The ELDA Crawled Data Management Toolkit helps the users to manage the crawling process using the ILSP's Focused Crawler, ILSP-FC.

The toolkit consists of a set of 14 command-line tools.

The tools run on native Linux / UNIX-compatible platforms, are implemented as POSIX-like command-line tools and provide the following functionalities:

  1. Manage crawling session launching, starting from a set of URLs. Thus, the dispatching of each URL to a crawling process, the creation of an associated seed URL file and crawled data directory are handled. Also, the crawling processes (via the ILSP-FC >= 2.2.3) are dispatched to all the CPUs of the machine, thus all crawls are run in parallel and all processes are logged. This is implemented in the crawler_launcher tool.

  2. Perform crawled URL deduplication across several crawling "sessions" (i.e.) sets / batches of crawled data directories. Thus, we make sure we don't use the same crawled data several times. This is implemented in the crawler_metacleaner tool.

  3. Back-up crawled results to zip files, based on user-specified file extensions (e.g. tmx, txt, html, xml). This is implemented in the crawler_backuper tool.

  4. Analyze crawled data (currently, only output_data_l1-l2.tmx) and compile CSV-formatted reports. Currently, four reports are compiled:

    • "synthesis" report, with one entry per site and language pair, which gives several statistics at this level, some extracted from the metadata found in the TMX files, some computed (e.g. alignment score means and variances across the TUs for a given language pair in a given crawled web site).
    • "full" report, containing one entry per TU, but exposing all available information regarding that TU.
    • per-language pair "co-occurrence" matrix, which is symmetric and lists the number of TUs for each language pair.
    • list of unique URLs the TUs come from.

    This is implemented in the crawler_reporter tool.

  5. Aggregate crawled data, on a per-site basis and / or on a per-language pair basis, having per-crawled site entries aggregated across language pairs and per-language pair entries aggregated across crawled sites. This allows us to make informed decisions as to which crawled sites to analyze further, with respect to the volume of the data they hold, and to the language pair coverage. This is implemented in the crawler_aggregator tool.

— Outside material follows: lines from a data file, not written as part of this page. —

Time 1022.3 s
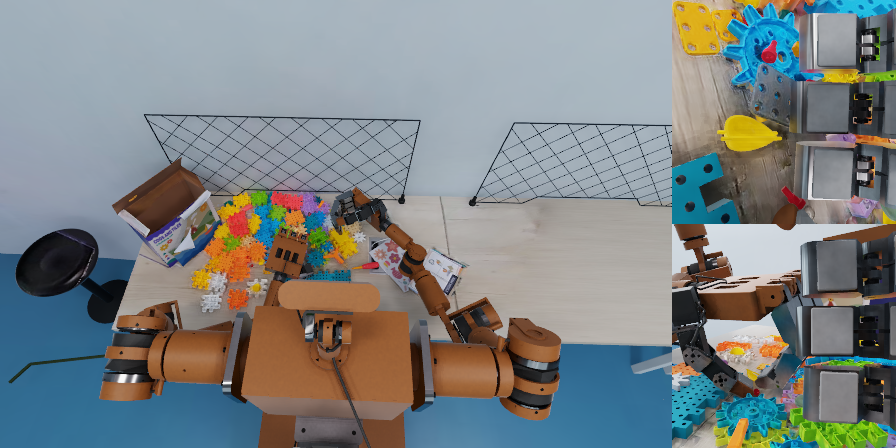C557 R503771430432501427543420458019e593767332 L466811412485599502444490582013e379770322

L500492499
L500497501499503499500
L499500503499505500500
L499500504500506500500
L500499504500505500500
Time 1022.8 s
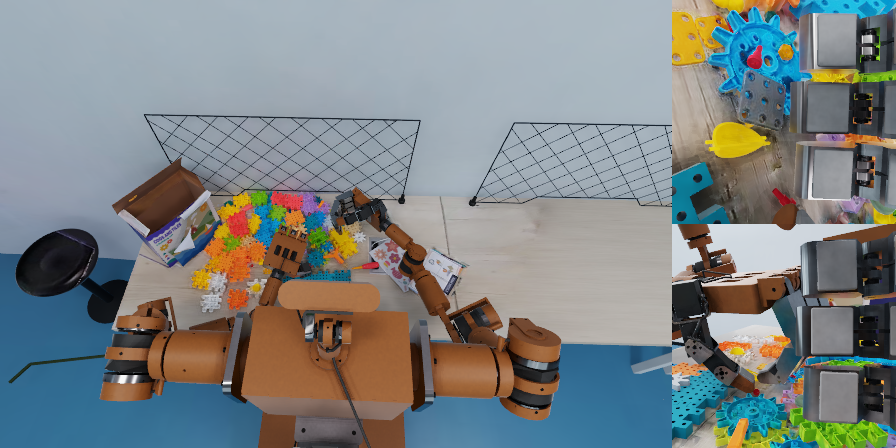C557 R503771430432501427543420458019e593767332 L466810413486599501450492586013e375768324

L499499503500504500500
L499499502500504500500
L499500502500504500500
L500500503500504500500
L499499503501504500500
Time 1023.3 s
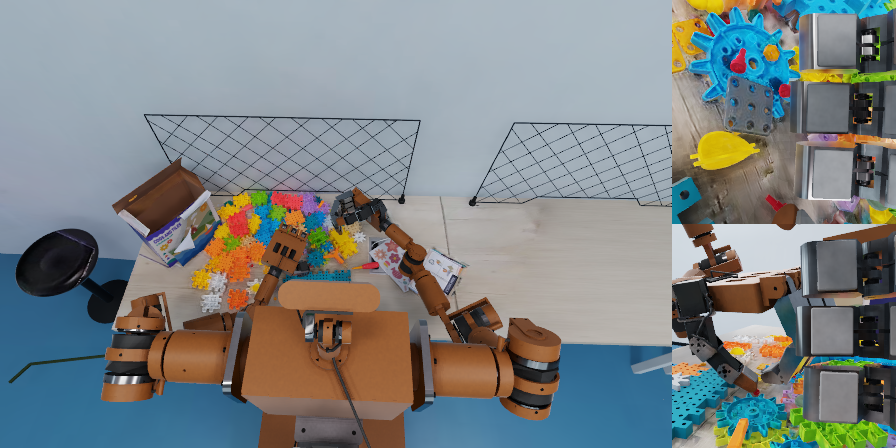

  6. Plot per-language histograms by displaying, for each language, the number of TUs for all pairs involving that language. The plots are saved in the PDF format and can be generated even without full graphic support on the machine the tool is run on. This is implemented in the crawler_plotter tool.

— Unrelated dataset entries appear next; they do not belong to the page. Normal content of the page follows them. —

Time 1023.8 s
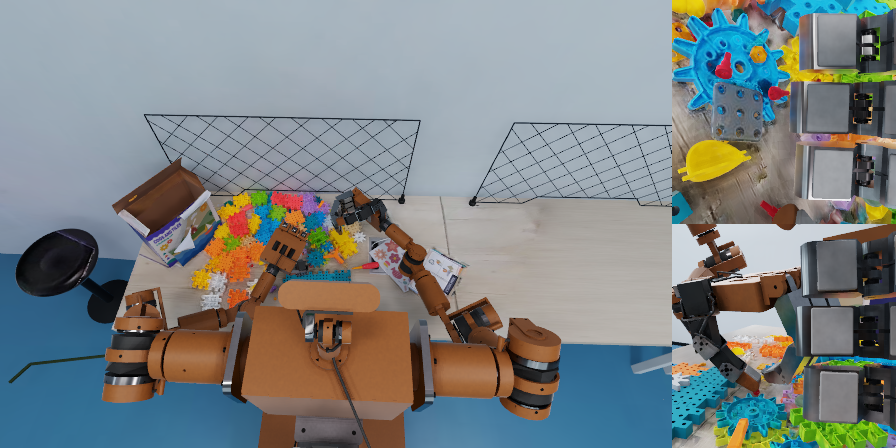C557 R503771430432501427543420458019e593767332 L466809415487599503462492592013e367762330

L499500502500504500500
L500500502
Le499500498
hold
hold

  7. Filter crawled data, according to several criteria: threshold on the number of TUs per site * language pair, threshold on the ratio between the alignment score variance and mean per site * language pair (which might give us a measure of the translation quality heterogeneity), outlier detection and filtering based on the alignment scores within each web site and language pair, etc. This is implemented in the crawler_filter tool.

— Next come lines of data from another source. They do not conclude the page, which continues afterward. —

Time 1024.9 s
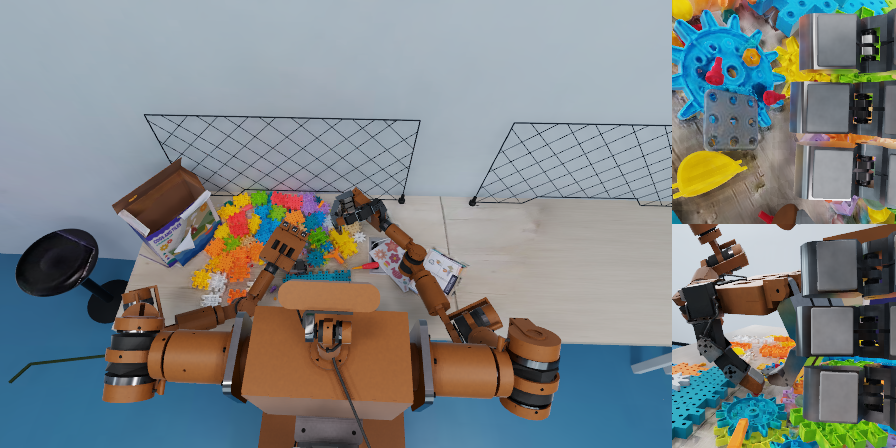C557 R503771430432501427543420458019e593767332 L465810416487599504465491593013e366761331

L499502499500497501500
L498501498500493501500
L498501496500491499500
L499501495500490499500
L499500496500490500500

  8. Randomly sample the crawled data. Several samplings of the same TU population can be done without overlapping between the samples. This is implemented in the crawler_sampler tool.

  9. Pretty print the various reports (as built at 4 and 5), by selecting the rows, columns and their orders and outputting the results either in a textual format compatible with the quality validation format described in the document that we have already shared with the consortium, or in a CSV format for further processing. This is implemented in the crawler_pprinter tool.

  10. Dump the various CSV reports (as built at 4 and 5) to SQL databases. This is implemented in the crawler_dbdumper tool.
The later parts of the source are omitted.